NCLT Approves PVR-INOX Merger

The merger plan was accepted verbally by the tribunal, and a written decision is anticipated within the next 15 to 20 days

The Mumbai bench of the National Company Law Tribunal (NCLT) approved the merger of multiplex companies PVR and INOX on 12 January, according to sources following the event

The merger plan was accepted verbally by the tribunal, and a written decision is anticipated within the next 15 to 20 days.

Three PVR shares will be merged for every ten INOX shares, according to the authorised merger ratio.

On 27 March  of the previous year, PVR and INOX Leisure announced their intention to merge, creating the biggest multiplex chain in the nation with a network of more than 1,500 screens.

In five years, PVR Chairman Ajay Bijli projects that the combined company will have 3,000–4,000 screens.

The National Company Law Tribunal (NCLT), stock exchanges, the Securities and Exchange Board of India (SEBI), and shareholders all have to approve the merger.

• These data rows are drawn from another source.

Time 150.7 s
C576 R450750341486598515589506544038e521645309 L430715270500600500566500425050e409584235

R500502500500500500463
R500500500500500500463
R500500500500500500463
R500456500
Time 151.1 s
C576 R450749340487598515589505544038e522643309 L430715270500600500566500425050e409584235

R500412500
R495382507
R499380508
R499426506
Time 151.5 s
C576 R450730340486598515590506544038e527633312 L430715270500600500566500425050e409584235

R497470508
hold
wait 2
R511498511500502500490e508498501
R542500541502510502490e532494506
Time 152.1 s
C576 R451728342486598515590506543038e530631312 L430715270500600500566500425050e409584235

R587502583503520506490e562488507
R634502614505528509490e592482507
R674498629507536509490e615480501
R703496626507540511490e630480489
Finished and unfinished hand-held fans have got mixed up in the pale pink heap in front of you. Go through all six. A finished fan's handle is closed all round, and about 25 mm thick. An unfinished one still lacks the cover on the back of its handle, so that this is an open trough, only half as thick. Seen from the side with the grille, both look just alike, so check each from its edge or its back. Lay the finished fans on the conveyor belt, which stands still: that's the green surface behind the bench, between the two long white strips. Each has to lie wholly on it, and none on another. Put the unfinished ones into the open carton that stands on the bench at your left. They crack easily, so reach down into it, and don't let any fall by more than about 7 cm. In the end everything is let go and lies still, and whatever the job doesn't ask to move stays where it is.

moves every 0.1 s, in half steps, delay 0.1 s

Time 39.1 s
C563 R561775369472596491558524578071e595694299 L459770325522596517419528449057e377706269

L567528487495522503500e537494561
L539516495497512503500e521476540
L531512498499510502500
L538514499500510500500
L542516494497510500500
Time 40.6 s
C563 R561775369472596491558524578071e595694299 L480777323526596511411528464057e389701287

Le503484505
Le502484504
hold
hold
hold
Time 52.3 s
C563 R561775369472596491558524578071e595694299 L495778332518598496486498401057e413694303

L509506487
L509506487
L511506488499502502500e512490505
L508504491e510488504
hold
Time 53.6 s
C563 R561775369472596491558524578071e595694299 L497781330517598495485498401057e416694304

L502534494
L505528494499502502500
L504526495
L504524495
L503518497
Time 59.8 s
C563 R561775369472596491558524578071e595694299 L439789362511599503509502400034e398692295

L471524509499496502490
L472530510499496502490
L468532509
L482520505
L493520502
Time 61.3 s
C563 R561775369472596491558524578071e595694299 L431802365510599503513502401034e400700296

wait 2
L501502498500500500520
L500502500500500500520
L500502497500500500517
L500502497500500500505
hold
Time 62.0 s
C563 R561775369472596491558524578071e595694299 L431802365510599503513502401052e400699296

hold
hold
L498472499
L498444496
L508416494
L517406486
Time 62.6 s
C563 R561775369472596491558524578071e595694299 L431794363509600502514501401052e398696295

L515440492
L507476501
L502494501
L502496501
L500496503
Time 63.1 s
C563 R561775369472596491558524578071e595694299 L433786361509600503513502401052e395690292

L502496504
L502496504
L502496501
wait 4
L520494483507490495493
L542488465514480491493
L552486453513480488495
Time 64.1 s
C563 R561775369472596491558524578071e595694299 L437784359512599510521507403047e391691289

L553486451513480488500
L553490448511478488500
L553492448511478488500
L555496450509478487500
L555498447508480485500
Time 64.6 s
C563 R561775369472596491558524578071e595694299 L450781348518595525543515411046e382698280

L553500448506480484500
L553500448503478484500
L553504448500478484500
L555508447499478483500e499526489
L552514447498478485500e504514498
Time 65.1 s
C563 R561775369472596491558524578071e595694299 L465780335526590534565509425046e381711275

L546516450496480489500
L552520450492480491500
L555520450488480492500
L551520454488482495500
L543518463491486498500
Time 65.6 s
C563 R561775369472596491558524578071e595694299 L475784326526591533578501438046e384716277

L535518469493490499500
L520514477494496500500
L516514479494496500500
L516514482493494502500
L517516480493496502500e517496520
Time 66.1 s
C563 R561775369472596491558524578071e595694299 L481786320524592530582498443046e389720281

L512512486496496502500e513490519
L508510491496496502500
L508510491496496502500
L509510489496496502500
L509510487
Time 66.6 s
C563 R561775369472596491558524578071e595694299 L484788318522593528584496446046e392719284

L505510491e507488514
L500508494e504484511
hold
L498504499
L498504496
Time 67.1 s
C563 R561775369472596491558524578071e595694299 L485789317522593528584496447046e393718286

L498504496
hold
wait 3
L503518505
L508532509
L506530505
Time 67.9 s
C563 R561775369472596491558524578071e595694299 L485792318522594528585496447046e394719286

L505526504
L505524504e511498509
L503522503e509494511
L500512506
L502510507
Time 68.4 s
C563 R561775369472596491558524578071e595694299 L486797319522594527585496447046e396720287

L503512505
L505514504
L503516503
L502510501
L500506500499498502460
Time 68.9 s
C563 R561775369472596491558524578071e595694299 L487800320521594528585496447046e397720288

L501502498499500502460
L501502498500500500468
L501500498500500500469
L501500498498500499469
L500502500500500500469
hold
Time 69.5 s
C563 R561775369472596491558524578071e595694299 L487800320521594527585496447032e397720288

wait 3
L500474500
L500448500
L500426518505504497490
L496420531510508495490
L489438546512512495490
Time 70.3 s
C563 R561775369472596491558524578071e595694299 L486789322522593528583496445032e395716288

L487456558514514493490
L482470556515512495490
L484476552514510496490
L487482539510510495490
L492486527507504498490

According to the companies, the new theatres that are opened after the merger will be marketed as PVR INOX and the merged company will be known as PVR INOX.

Ajay Bijli and Sanjeev Kumar would be named as the combined entity's managing director and executive director, respectively, according to the two companies' announcement of the merger.

Pavan Kumar Jain, the chairman of the INOX Group, will be named as the non-executive chairman of the board. The combined entity will appoint Siddharth Jain as a Non-Executive Non-Independent Director.

Following the merger, INOX promoters will hold a 16.7 per cent share in the new company, while PVR promoters will hold a 10.6 per cent stake.

 Analysts estimate that the combined company will control 50 per cent of the multiplex screens in India. PVR and INOX currently hold a combined box office share of 42 per cent for Hindi and English content.

According to another analyst, the PVR-INOX merger will create a two-player market for multiplexes in India.